Lipids are stored in cellular locales called “lipid droplets.” The lipid droplet surface is a lipid monolayer coated with specific proteins. The best known lipid droplet surface proteins are “PAT” (Perilipin, ADRP and TIP47) domain proteins, or “Perilipins.” Inside the lipid droplet is a core of lipids made up of triacylglycerol (TAG) and esterified cholesterol. Under states of starvation, lipases are recruited to lipid droplets to release fatty acids from TAG (see below).
Recruitment of the lipase Adipose Triglyceride Lipase (ATGL) and Hormone-Sensitive Lipase (HSL) to the lipid droplet can either be blocked or promoted by Perilipins. In mammalian cells, Perilipin 1 (PLIN1) blocks lipases from lipid droplets during basal conditions. However, during starvation, PLIN1 is modified and becomes a recruiter of HSL. As predicted by the role of PLIN1 in preventing recruitment of lipases under basal conditions, plin1 mutant mice are lean, probably because they are less able to store fat.

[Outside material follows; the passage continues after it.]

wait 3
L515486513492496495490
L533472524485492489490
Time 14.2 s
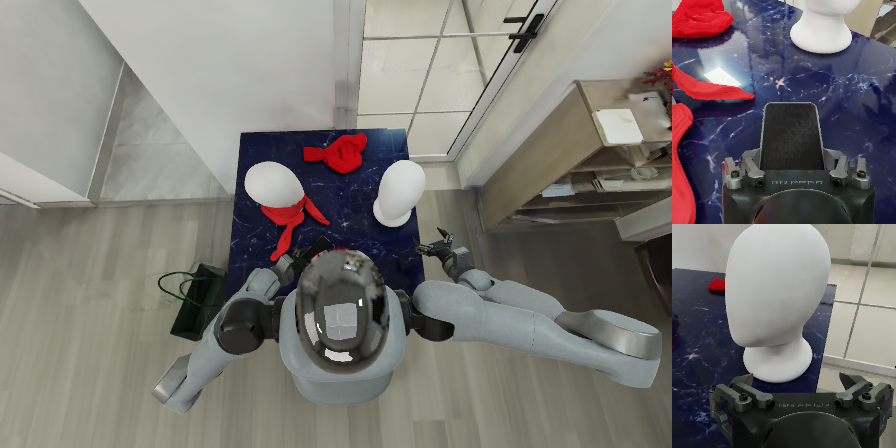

Mammalian cells have five Perilipins, yet Drosophila only have 2. This genomic simplicity also simplifies studies of Perilipin function. Bi et al. took advantage of Perilipin simplicity in Drosophila in their 2012 paper entitled “Opposite and redundant roles of the two Drosophila perilipins in lipid mobilization” in the Journal of Cell Science. This blog highlights the major findings from that paper.
Bi et al. found that both Drosophila PLIN1 and PLIN2 proteins localize to the surface of lipid droplets.
Flies mutant for PLIN1 have large lipid droplets (below, left two panels) and do not mobilize lipids during starvation (below, right, Bi et al., 2012). Therefore, PLIN1 promotes lipolysis during starvation.
Next, Bi et al. showed that PLIN1 likely promotes lipolysis during starvation through the recruitment of the lipase HSL to lipid droplets. In wild type cells from starved animals, HSL localizes to the surface of lipid droplets (below, A). That localization doesn’t occur in plin1 mutants (below, B).
These data from Bi, et. al. indicate that PLIN1 promotes the mobilization of lipids from lipid droplets. During starvation, PLIN1 likely promotes lipid mobilization through recruiting the lipase Hsl to the lipid droplet surface.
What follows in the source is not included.